Oh Sangchul, Baggag Abdelkader, Nha Hyunchul
Qatar Environment and Energy Research Institute, Hamad Bin Khalifa University, Qatar Foundation, 5825 Doha, Qatar.
Qatar Computing Research Institute, Hamad Bin Khalifa University, Qatar Foundation, 5825 Doha, Qatar.
Entropy (Basel). 2020 May 11;22(5):538. doi: 10.3390/e22050538.
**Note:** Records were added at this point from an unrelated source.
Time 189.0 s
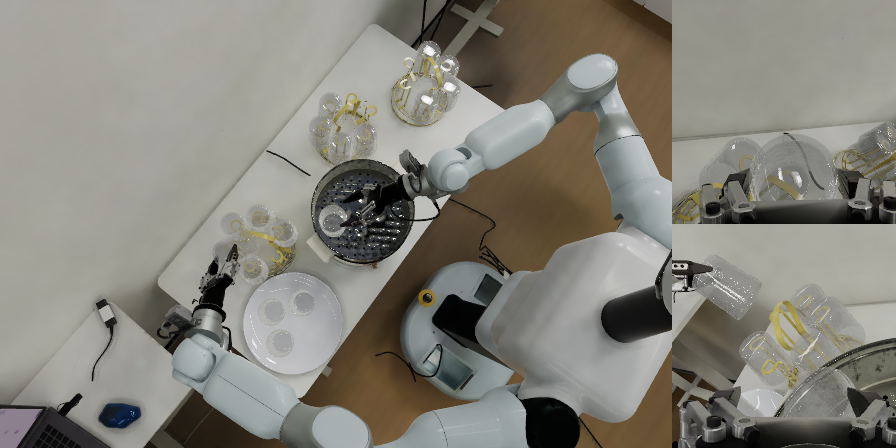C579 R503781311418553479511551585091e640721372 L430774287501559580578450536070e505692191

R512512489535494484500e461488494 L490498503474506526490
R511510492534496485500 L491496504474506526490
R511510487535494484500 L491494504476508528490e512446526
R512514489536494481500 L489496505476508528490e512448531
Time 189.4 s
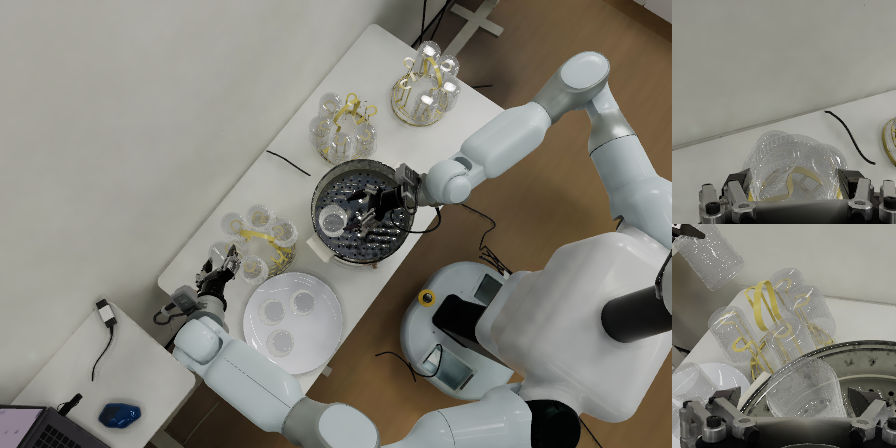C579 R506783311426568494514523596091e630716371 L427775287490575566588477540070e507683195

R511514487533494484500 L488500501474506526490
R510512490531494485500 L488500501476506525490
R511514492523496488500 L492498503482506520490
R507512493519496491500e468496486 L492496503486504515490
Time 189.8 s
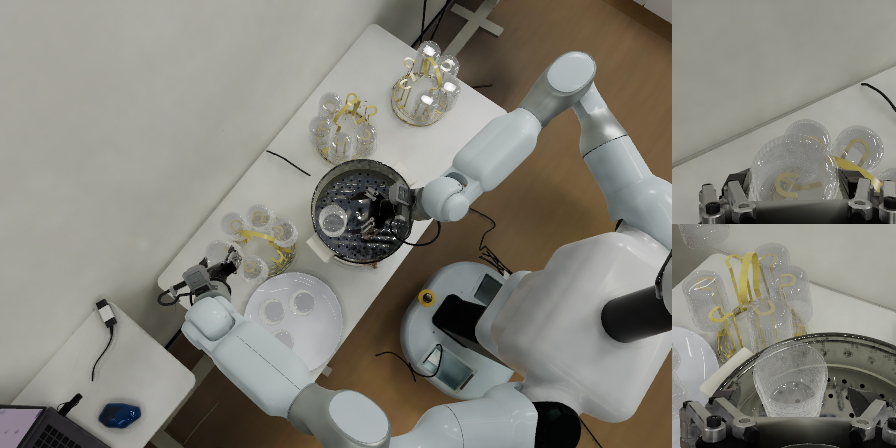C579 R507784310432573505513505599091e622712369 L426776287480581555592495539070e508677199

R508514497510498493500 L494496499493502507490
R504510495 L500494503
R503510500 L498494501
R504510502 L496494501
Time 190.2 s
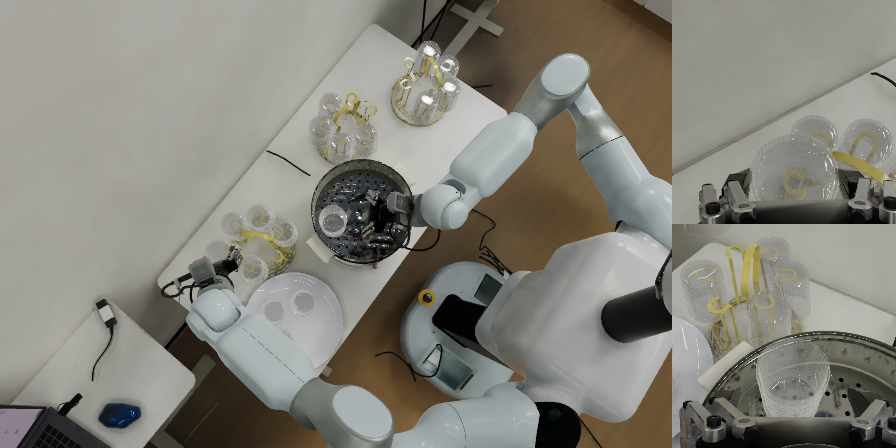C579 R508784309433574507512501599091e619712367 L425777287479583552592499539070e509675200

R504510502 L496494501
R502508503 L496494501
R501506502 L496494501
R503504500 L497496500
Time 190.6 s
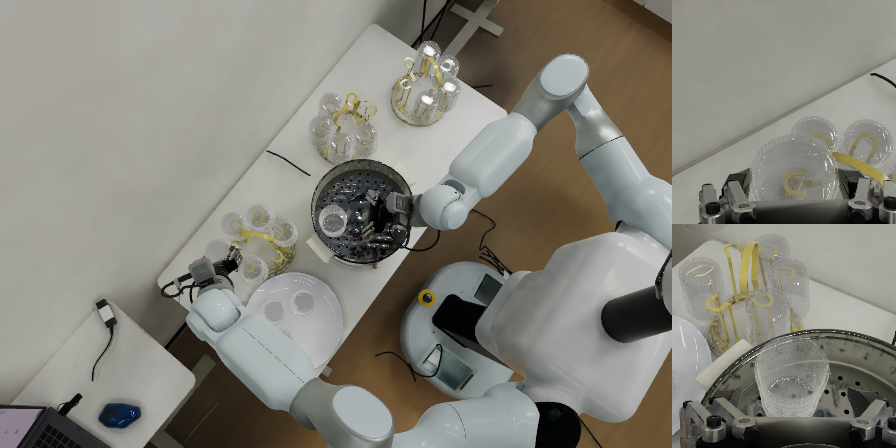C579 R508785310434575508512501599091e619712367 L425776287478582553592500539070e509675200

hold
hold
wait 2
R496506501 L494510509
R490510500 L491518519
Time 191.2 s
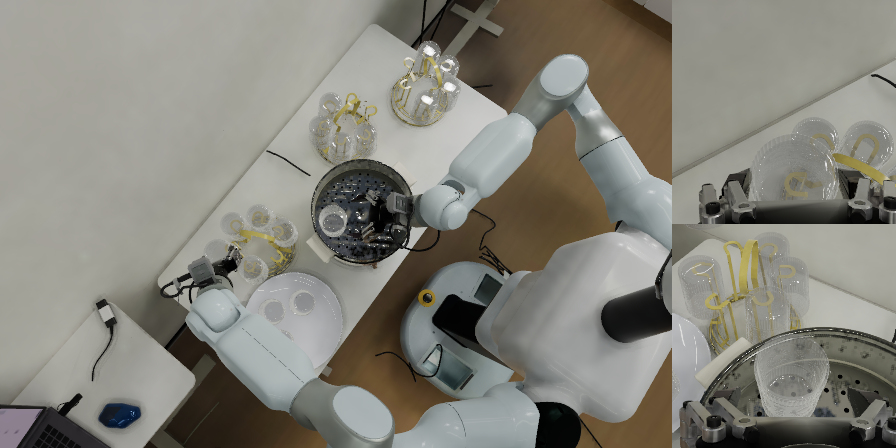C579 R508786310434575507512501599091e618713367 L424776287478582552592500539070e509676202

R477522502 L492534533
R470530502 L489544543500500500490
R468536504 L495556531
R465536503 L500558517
A restricted Boltzmann machine is a generative probabilistic graphic network. A probability of finding the network in a certain configuration is given by the Boltzmann distribution. Given training data, its learning is done by optimizing the parameters of the energy function of the network. In this paper, we analyze the training process of the restricted Boltzmann machine in the context of statistical physics. As an illustration, for small size bar-and-stripe patterns, we calculate thermodynamic quantities such as entropy, free energy, and internal energy as a function of the training epoch. We demonstrate the growth of the correlation between the visible and hidden layers via the subadditivity of entropies as the training proceeds. Using the Monte-Carlo simulation of trajectories of the visible and hidden vectors in the configuration space, we also calculate the distribution of the work done on the restricted Boltzmann machine by switching the parameters of the energy function. We discuss the Jarzynski equality which connects the path average of the exponential function of the work and the difference in free energies before and after training.
受限玻尔兹曼机是一种生成式概率图形网络。在特定配置下找到该网络的概率由玻尔兹曼分布给出。给定训练数据,其学习过程是通过优化网络能量函数的参数来完成的。在本文中,我们在统计物理学的背景下分析受限玻尔兹曼机的训练过程。作为示例,对于小尺寸的条形和条纹图案,我们计算诸如熵、自由能和内能等热力学量作为训练轮次的函数。我们通过随着训练进行熵的次可加性来证明可见层和隐藏层之间相关性的增长。使用配置空间中可见向量和隐藏向量轨迹的蒙特卡罗模拟,我们还通过切换能量函数的参数来计算在受限玻尔兹曼机上所做工作的分布。我们讨论了连接工作的指数函数的路径平均值与训练前后自由能差的雅津斯基等式。